Here's what puzzles and confounds many men and women. Canadians followed 40,000 women ages 50 to 59 in the 13-year study that concluded in 2000. The women were split into one group who received physical exams and another that were given mammograms.

The Canadians found that though more cancers were detected by mammograms, their death rates were no lower than the physical exam group. The inescapable conclusion is that yearly mammograms did not increase survival rates after cancers were detected.



Can this be true? It makes little sense. The methodology of the test was criticized, including the quality of the mammograms. The age of the participants is another issue. All of the women probably faced an elevated risk, skewing the results.

This is why it is so important to read and understand medical reports and journal articles. Why it is important to study biology and physiology. You don't need to agree with evolution to be a good doctor, though genetics is part of an educated person's knowledge.

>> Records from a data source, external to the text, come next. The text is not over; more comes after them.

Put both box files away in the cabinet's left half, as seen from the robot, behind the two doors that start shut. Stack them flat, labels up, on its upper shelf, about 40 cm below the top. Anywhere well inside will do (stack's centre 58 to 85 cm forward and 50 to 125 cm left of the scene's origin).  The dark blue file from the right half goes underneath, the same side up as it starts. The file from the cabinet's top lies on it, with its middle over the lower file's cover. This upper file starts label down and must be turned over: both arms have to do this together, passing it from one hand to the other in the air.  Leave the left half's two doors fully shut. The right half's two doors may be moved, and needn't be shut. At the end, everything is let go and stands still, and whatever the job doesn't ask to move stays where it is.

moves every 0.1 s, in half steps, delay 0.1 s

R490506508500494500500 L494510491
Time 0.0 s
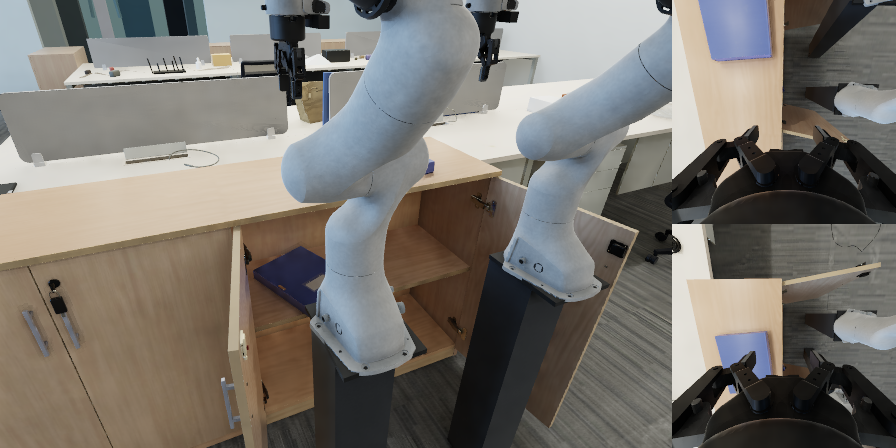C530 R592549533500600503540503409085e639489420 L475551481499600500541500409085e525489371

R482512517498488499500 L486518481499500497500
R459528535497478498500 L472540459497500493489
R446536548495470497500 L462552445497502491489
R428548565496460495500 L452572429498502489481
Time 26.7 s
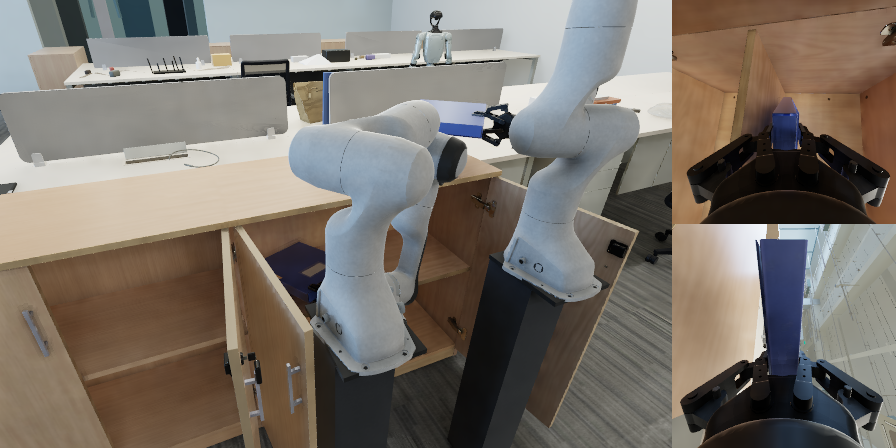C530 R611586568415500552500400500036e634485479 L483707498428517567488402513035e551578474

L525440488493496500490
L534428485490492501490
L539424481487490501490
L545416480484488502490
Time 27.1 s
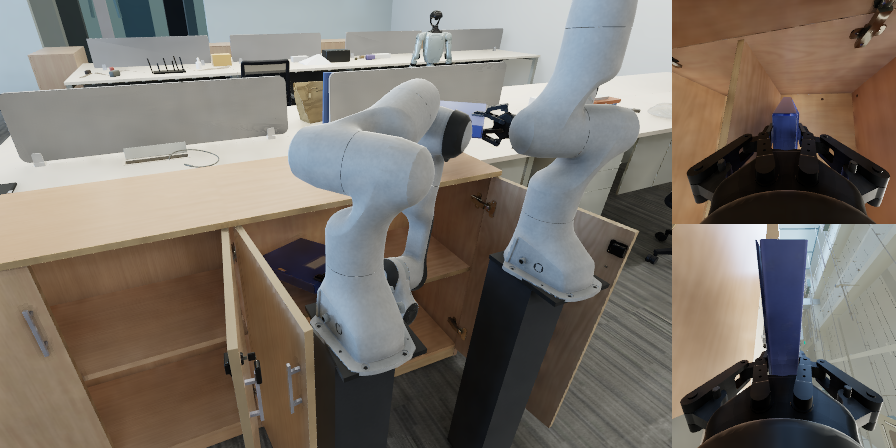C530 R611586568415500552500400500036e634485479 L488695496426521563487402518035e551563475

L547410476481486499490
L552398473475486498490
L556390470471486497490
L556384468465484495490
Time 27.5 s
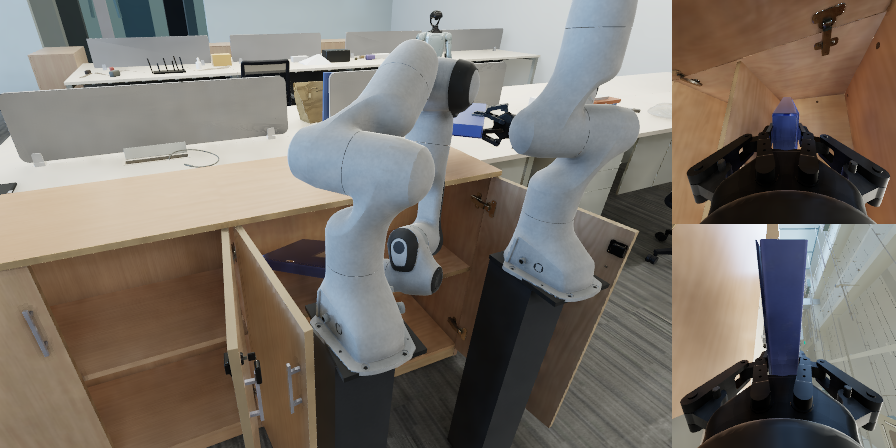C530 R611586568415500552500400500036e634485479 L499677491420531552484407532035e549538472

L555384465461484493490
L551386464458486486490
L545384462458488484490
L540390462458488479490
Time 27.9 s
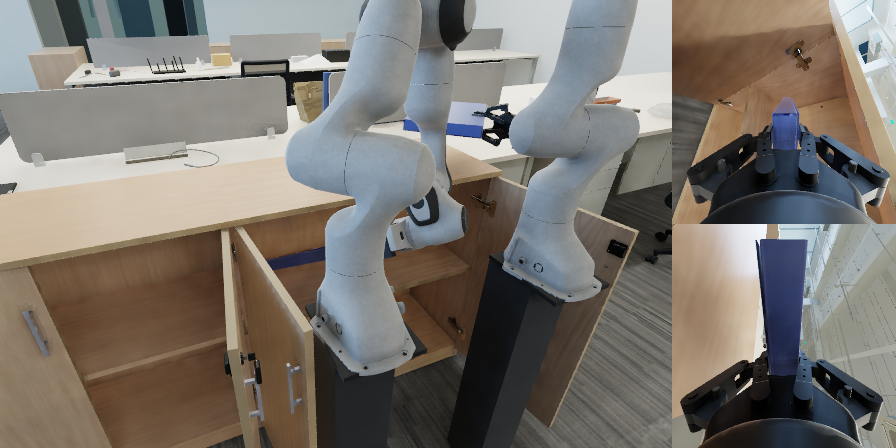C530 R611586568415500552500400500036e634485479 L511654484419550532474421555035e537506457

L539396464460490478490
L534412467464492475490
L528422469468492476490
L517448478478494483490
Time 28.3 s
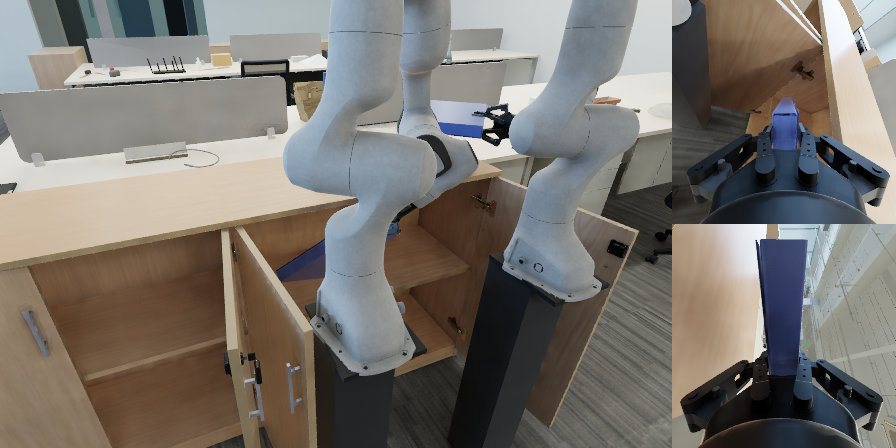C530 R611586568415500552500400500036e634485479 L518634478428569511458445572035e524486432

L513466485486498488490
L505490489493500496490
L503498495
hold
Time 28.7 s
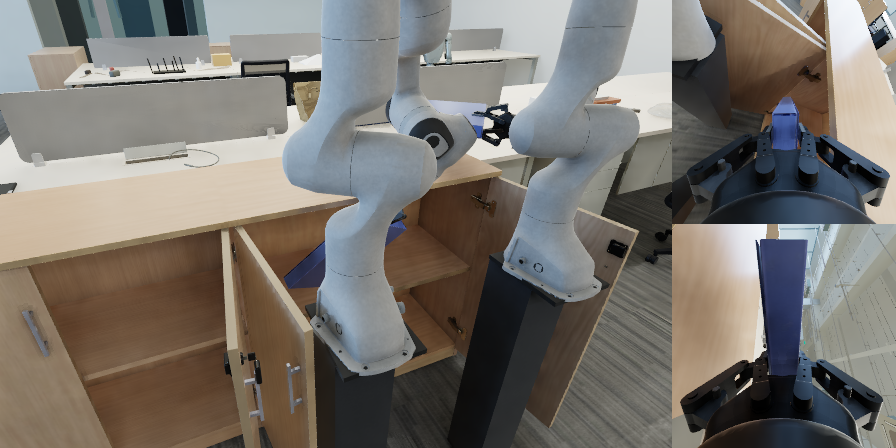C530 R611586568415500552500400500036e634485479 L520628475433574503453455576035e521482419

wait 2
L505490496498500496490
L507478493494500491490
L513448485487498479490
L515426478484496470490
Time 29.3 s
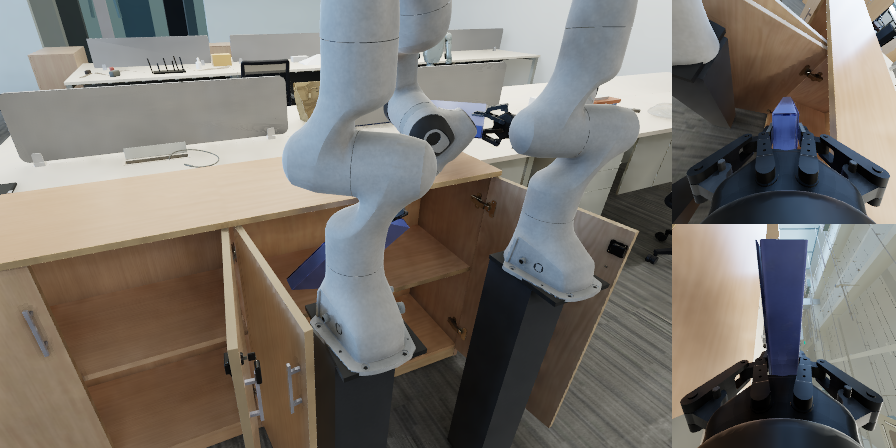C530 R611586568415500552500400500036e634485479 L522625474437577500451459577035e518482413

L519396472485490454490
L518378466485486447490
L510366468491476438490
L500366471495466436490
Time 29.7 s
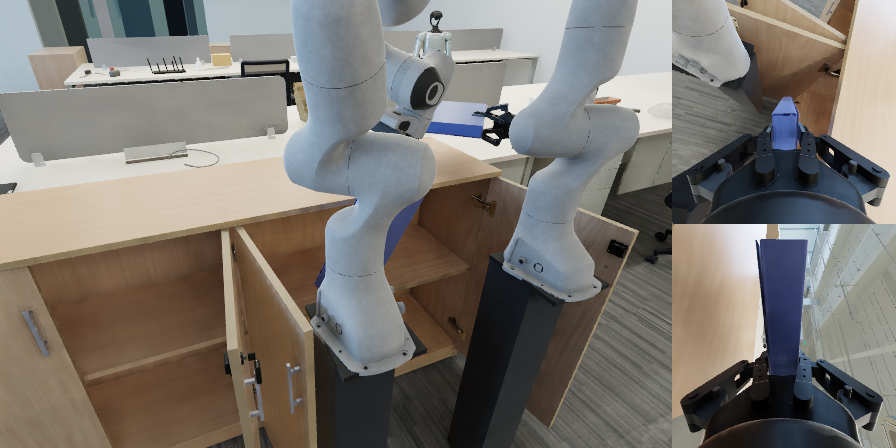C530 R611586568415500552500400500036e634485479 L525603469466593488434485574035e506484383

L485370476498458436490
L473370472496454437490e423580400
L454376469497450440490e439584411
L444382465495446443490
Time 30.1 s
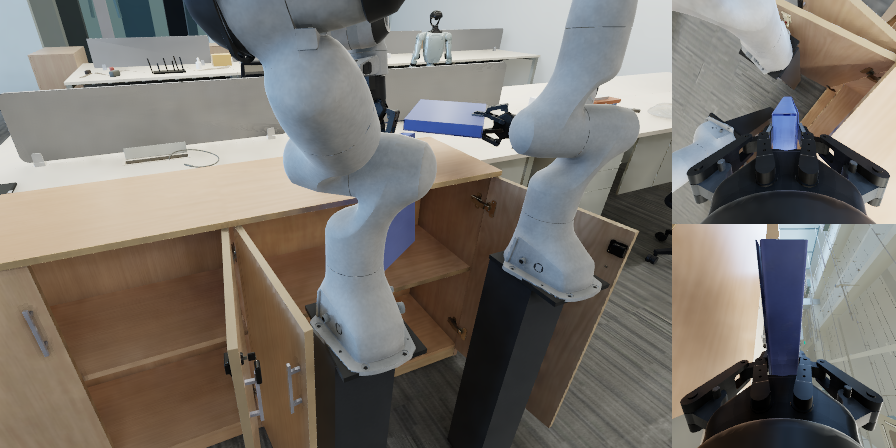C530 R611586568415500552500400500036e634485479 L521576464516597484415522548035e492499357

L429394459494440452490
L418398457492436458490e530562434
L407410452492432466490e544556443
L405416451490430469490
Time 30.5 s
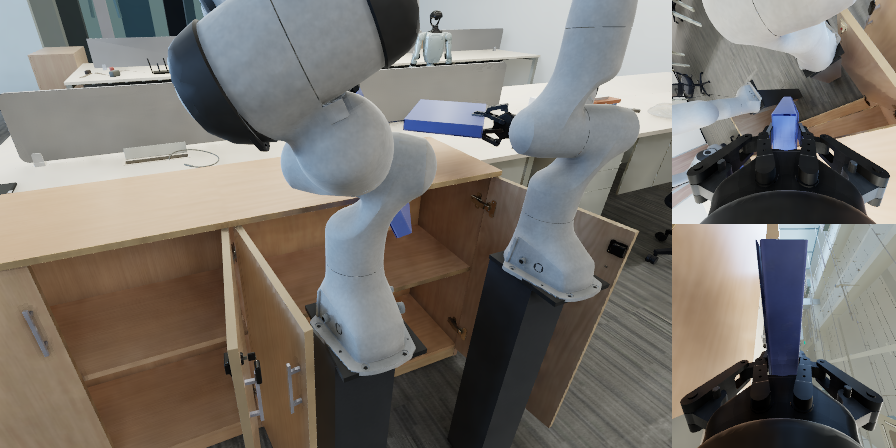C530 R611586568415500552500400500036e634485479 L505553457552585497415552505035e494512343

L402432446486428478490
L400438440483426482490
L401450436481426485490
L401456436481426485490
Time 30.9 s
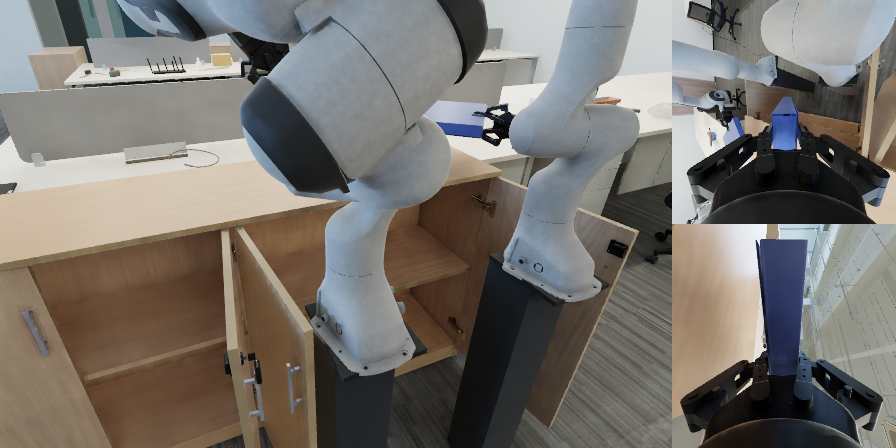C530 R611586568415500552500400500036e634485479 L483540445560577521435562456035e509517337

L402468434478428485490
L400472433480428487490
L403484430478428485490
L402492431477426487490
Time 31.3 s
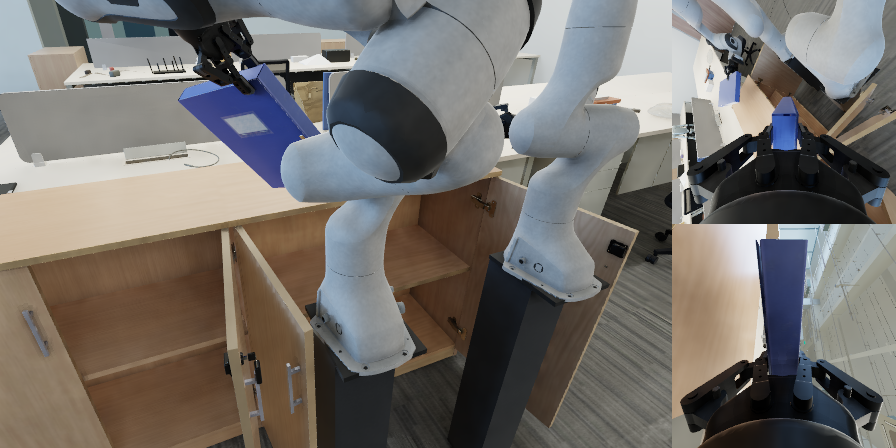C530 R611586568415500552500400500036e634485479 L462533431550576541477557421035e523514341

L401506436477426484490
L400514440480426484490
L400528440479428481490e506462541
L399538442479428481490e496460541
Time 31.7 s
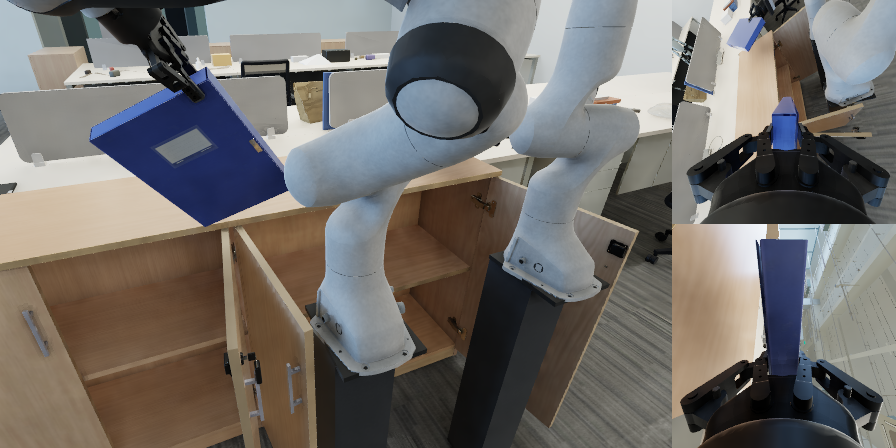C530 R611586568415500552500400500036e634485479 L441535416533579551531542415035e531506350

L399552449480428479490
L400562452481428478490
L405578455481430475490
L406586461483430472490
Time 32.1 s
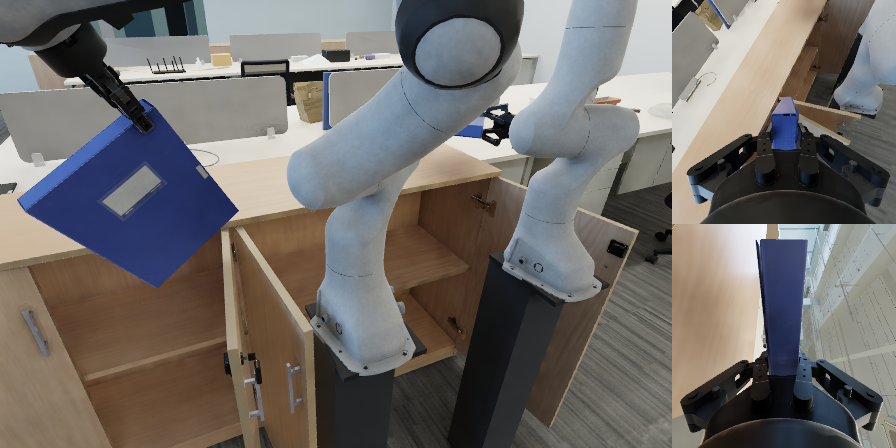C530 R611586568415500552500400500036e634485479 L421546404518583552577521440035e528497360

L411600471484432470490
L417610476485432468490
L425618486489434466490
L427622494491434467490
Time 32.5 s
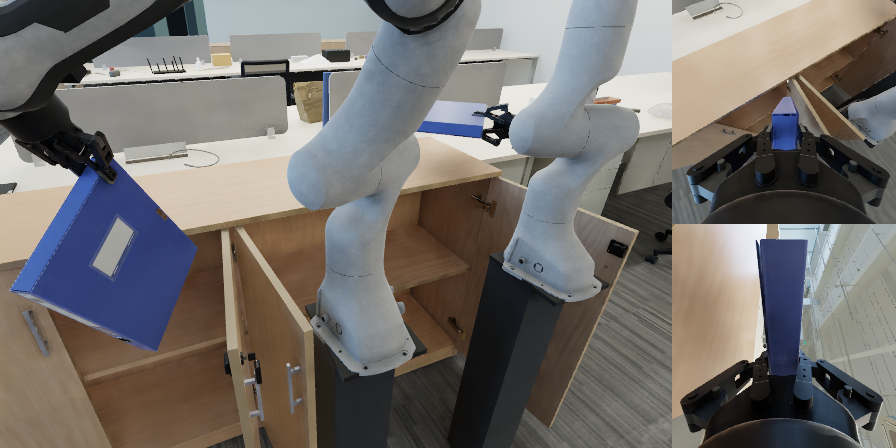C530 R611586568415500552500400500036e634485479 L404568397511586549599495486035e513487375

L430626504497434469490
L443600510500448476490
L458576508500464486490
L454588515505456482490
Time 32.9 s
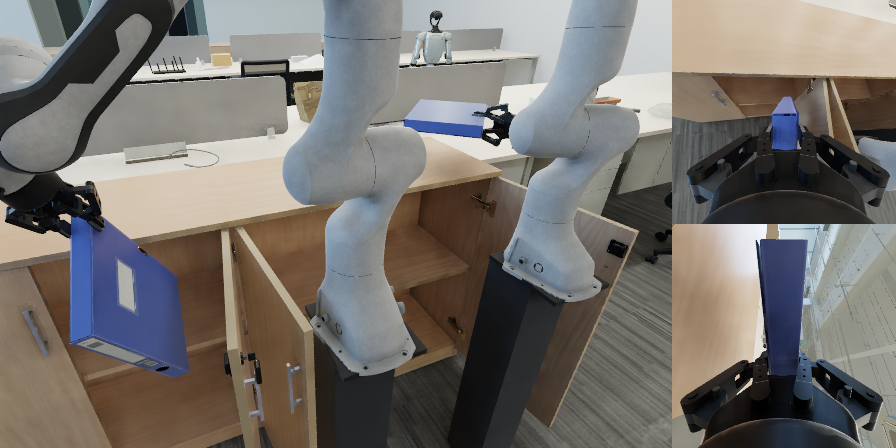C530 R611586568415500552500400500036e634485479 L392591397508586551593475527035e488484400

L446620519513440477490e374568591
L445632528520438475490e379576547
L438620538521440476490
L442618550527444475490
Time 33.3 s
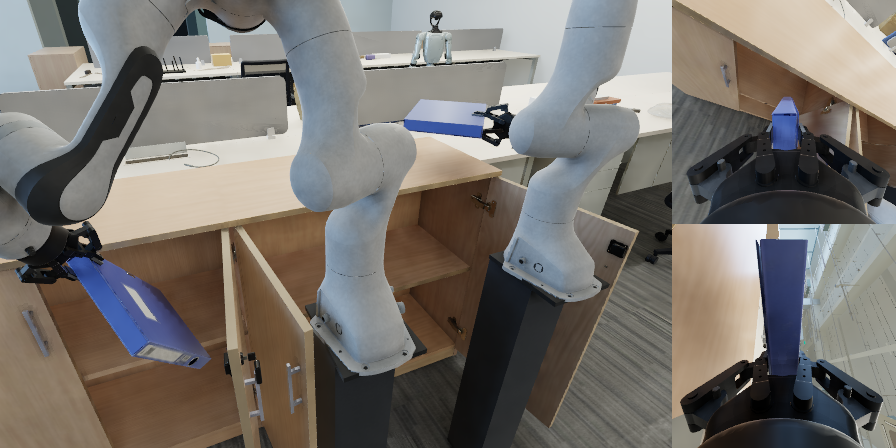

Even if the study had been conducted perfectly, epidemiology has to do with large numbers of people. Medicine pertains to the individual.

So when all is said and done, here's what you should do: Consult your own doctor or doctors about whether they think you should get or delay mammograms. Because you're the person at risk for breast cancer.

This is your life, and you should not allow an obscure public health meta-study to dictate what medical tests you choose, and when you choose them.